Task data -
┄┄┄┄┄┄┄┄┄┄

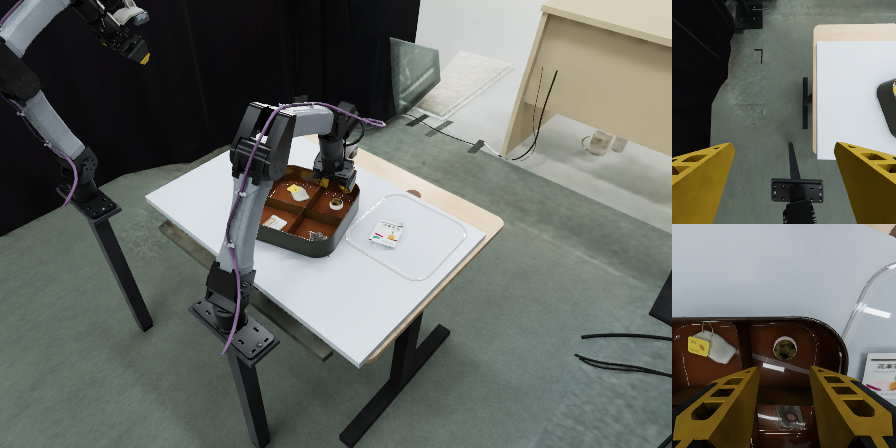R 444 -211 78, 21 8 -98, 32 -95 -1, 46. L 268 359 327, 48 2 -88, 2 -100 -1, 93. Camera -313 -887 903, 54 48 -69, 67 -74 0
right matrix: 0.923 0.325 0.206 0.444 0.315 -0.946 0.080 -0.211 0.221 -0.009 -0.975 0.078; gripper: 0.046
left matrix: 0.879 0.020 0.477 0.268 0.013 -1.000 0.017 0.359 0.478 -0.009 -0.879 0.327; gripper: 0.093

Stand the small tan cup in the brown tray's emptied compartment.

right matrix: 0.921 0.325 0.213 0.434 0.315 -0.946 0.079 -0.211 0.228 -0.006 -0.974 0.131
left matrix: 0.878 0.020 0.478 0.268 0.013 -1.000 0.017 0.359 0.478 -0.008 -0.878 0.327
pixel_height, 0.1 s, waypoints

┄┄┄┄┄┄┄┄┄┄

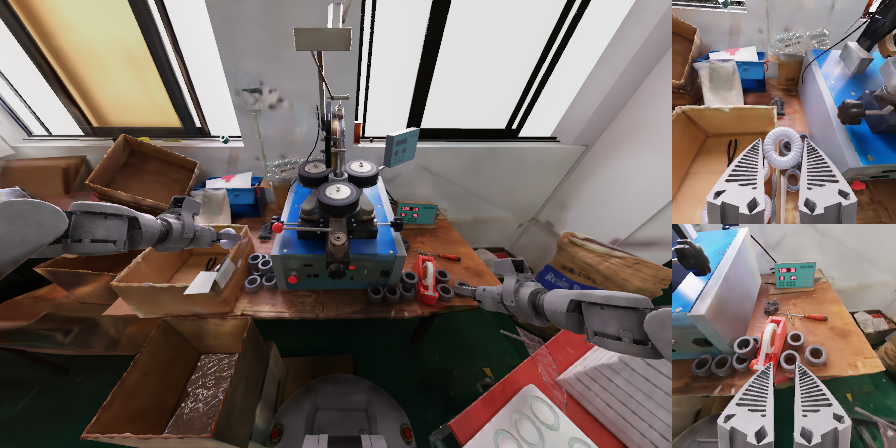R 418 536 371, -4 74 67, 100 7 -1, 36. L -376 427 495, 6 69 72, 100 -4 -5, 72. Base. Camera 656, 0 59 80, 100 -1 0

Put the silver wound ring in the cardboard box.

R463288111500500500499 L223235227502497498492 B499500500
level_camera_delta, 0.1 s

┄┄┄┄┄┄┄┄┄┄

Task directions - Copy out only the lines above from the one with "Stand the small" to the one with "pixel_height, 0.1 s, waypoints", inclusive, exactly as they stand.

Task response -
Stand the small tan cup in the brown tray's emptied compartment.

right matrix: 0.921 0.325 0.213 0.434 0.315 -0.946 0.079 -0.211 0.228 -0.006 -0.974 0.131
left matrix: 0.878 0.020 0.478 0.268 0.013 -1.000 0.017 0.359 0.478 -0.008 -0.878 0.327
pixel_height, 0.1 s, waypoints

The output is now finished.